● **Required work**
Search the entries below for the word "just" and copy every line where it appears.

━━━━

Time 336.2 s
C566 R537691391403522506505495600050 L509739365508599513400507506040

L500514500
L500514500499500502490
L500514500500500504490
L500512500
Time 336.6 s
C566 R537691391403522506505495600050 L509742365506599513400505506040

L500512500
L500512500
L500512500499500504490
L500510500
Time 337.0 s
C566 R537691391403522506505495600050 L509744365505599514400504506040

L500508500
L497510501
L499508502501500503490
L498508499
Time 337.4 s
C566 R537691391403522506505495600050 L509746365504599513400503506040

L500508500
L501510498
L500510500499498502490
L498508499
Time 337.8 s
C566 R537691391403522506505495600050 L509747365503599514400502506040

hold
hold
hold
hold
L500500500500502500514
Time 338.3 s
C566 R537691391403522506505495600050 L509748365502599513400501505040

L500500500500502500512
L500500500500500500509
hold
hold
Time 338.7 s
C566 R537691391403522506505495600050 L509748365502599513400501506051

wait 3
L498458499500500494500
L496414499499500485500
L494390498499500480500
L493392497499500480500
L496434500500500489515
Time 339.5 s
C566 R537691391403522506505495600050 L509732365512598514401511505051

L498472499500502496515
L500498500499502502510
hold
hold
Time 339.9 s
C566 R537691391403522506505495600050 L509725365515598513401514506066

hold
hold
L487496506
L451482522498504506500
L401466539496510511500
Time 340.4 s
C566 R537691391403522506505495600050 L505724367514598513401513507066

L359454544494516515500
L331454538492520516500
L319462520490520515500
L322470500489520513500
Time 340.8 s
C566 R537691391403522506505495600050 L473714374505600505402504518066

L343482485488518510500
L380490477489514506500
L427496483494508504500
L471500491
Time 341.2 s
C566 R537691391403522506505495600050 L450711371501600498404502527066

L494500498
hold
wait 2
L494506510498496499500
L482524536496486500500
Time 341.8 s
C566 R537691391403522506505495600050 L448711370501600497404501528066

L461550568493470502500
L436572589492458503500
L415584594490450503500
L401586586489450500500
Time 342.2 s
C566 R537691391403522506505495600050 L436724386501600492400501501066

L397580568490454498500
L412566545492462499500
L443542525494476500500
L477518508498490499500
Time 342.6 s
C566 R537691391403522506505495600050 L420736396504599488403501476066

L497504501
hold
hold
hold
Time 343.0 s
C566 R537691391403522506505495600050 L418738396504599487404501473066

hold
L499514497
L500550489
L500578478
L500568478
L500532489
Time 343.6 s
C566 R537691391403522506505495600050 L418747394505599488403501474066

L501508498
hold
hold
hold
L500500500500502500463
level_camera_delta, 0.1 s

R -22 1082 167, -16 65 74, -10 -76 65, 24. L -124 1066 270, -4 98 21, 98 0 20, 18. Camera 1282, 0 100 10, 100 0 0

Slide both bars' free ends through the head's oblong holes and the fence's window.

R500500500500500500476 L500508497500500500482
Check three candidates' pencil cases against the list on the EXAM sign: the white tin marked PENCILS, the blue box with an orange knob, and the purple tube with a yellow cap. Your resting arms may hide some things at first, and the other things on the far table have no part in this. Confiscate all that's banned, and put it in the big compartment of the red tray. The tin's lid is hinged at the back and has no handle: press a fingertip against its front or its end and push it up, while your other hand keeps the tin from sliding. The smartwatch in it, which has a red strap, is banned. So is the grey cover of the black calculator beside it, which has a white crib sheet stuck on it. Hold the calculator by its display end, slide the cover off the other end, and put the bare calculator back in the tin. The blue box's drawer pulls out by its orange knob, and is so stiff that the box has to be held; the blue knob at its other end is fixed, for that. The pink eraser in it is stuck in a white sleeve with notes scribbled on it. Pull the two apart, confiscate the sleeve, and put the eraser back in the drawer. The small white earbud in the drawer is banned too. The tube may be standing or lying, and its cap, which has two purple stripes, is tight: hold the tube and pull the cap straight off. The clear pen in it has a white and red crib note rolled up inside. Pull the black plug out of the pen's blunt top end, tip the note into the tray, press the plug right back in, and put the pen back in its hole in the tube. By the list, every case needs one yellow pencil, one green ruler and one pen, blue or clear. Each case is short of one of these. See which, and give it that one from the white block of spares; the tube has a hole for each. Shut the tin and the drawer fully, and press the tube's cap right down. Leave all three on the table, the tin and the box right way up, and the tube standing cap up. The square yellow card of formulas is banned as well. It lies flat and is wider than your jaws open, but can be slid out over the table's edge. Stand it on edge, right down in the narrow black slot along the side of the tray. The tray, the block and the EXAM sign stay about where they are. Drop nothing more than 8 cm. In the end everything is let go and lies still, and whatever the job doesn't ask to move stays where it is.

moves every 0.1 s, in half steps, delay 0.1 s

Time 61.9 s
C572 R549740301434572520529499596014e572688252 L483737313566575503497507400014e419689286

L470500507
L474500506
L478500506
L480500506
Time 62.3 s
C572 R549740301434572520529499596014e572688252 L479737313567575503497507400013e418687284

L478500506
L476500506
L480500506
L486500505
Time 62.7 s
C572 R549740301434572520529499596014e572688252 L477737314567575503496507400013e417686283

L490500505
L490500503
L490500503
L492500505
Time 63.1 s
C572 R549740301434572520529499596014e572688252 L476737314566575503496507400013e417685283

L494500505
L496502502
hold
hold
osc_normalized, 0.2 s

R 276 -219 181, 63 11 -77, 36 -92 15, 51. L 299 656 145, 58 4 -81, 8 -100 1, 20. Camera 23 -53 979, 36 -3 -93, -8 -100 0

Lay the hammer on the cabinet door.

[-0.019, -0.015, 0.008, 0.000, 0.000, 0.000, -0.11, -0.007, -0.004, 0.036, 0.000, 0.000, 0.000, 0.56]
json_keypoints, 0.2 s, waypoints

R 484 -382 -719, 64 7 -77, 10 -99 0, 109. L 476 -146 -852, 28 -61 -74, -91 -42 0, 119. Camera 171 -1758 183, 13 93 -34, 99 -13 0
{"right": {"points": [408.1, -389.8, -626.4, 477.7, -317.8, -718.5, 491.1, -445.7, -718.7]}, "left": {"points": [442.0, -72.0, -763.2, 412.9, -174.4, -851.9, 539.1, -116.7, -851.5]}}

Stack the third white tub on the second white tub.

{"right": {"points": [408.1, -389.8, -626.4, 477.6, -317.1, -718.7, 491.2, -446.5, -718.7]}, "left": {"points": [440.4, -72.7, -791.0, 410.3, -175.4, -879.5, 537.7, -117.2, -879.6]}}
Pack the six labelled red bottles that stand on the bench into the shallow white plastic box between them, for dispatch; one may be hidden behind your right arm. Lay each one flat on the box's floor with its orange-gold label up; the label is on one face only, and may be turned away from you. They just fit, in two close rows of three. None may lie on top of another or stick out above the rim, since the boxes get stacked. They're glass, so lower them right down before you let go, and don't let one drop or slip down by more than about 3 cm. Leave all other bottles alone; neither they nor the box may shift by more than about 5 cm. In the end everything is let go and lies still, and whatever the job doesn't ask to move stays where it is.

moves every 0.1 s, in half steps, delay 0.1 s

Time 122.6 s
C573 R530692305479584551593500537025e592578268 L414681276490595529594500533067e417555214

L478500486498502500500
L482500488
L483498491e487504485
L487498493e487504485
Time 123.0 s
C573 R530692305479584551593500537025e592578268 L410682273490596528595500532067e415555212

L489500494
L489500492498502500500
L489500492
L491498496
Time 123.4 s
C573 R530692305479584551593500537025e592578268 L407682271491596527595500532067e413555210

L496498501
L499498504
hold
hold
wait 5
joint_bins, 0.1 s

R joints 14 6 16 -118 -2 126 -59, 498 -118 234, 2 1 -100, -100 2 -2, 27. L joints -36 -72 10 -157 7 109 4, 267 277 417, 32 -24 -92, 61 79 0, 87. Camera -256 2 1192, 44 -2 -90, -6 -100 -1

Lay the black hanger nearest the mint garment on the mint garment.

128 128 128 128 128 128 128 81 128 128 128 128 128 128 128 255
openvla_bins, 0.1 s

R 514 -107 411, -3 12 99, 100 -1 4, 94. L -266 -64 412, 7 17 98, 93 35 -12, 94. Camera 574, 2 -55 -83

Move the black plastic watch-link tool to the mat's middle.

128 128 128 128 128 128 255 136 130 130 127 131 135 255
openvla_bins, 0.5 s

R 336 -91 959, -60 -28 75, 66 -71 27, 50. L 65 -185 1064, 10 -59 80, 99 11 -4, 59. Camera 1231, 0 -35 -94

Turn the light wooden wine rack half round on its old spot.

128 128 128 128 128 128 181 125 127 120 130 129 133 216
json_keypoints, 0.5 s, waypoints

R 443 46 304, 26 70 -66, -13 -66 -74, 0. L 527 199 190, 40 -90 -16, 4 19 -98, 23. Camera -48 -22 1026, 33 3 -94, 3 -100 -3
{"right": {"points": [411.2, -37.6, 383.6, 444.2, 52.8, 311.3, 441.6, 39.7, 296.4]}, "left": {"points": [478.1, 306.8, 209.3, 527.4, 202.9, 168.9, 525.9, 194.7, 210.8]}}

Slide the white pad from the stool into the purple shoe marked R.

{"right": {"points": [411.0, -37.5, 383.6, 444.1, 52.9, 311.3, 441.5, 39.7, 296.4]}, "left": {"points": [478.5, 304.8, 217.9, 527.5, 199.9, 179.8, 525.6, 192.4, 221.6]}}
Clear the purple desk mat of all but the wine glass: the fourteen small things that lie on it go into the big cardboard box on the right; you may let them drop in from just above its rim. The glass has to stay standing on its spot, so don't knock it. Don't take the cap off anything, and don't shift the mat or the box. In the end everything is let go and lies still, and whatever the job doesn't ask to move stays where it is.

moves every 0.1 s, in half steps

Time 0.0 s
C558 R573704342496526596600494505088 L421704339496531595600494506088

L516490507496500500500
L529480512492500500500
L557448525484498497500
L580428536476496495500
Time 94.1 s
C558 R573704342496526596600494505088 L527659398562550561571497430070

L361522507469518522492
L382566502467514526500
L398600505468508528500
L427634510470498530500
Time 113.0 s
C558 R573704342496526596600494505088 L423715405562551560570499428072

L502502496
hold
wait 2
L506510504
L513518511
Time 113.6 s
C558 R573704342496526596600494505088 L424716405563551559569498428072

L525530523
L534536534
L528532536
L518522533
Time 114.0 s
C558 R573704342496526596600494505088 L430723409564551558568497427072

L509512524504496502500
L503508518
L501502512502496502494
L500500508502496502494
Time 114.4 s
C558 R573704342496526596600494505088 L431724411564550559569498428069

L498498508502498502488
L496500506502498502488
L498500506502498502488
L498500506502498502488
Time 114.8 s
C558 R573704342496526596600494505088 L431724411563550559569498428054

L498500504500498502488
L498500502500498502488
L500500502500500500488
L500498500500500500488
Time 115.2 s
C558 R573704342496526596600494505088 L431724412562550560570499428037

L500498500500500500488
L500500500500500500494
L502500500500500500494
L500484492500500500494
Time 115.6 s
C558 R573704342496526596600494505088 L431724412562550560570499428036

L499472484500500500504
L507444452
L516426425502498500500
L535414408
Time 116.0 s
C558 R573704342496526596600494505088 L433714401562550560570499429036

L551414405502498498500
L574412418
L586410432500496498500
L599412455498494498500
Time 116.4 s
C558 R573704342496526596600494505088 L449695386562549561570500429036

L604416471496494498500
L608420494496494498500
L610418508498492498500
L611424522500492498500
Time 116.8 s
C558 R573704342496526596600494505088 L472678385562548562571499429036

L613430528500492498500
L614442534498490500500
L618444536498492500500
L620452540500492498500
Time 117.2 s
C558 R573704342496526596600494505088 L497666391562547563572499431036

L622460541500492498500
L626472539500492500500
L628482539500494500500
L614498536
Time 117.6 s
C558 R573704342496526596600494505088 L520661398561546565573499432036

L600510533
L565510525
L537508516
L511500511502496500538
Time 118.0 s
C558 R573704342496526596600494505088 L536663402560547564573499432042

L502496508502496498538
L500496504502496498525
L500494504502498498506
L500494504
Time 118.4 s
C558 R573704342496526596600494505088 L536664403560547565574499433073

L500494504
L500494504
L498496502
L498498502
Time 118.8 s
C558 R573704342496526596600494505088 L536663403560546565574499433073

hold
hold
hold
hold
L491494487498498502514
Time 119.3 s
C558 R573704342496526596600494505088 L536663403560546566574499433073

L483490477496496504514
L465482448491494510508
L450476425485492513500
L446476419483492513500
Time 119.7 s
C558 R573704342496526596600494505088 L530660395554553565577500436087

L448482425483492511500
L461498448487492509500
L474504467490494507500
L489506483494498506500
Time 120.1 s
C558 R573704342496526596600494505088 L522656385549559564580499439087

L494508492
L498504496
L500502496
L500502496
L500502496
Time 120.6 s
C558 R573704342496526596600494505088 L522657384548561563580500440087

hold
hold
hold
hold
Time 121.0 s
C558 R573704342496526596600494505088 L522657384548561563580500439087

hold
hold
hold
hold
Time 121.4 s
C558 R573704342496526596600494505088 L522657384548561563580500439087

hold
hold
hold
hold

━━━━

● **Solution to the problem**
Pack the six labelled red bottles that stand on the bench into the shallow white plastic box between them, for dispatch; one may be hidden behind your right arm. Lay each one flat on the box's floor with its orange-gold label up; the label is on one face only, and may be turned away from you. They just fit, in two close rows of three. None may lie on top of another or stick out above the rim, since the boxes get stacked. They're glass, so lower them right down before you let go, and don't let one drop or slip down by more than about 3 cm. Leave all other bottles alone; neither they nor the box may shift by more than about 5 cm. In the end everything is let go and lies still, and whatever the job doesn't ask to move stays where it is.
Clear the purple desk mat of all but the wine glass: the fourteen small things that lie on it go into the big cardboard box on the right; you may let them drop in from just above its rim. The glass has to stay standing on its spot, so don't knock it. Don't take the cap off anything, and don't shift the mat or the box. In the end everything is let go and lies still, and whatever the job doesn't ask to move stays where it is.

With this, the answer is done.